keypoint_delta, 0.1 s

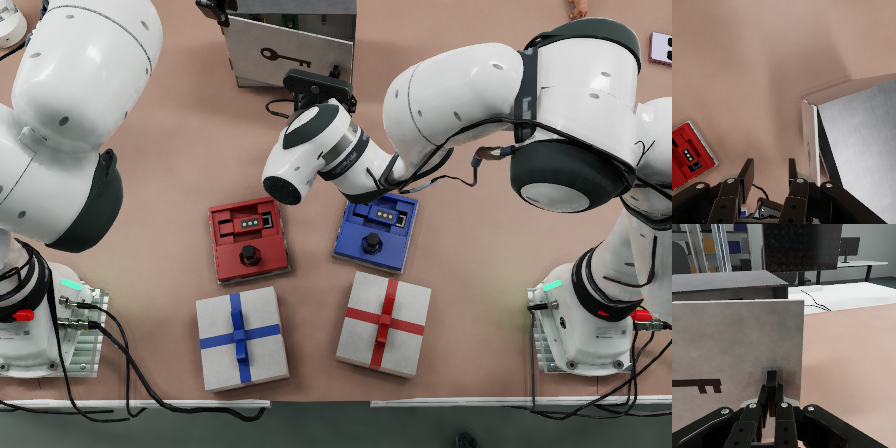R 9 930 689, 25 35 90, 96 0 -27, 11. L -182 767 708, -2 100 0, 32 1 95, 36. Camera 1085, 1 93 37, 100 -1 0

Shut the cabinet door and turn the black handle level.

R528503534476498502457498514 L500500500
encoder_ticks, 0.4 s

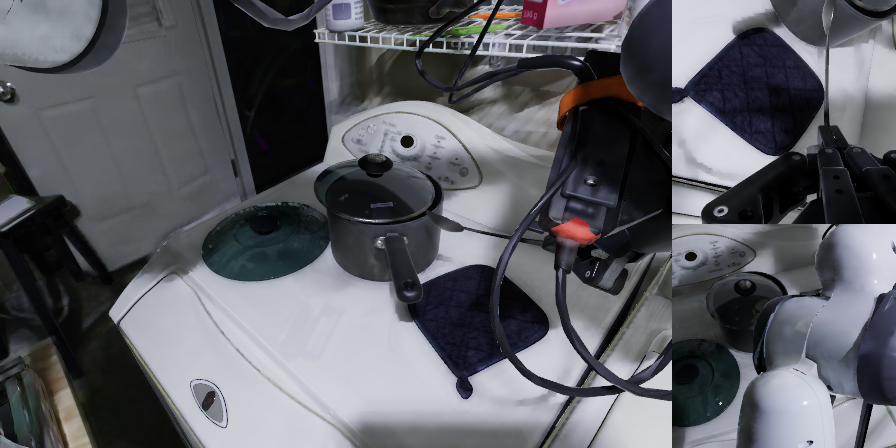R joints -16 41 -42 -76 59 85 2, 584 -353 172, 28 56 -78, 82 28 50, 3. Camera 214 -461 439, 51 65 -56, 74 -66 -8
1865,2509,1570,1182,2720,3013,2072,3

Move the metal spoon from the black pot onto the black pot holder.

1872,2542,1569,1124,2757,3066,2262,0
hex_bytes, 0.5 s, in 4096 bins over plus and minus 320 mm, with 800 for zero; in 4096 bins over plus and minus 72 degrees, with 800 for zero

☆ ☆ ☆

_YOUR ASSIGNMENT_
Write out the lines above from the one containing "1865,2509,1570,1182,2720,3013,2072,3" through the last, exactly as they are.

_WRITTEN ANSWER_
1865,2509,1570,1182,2720,3013,2072,3

Move the metal spoon from the black pot onto the black pot holder.

1872,2542,1569,1124,2757,3066,2262,0
hex_bytes, 0.5 s, in 4096 bins over plus and minus 320 mm, with 800 for zero; in 4096 bins over plus and minus 72 degrees, with 800 for zero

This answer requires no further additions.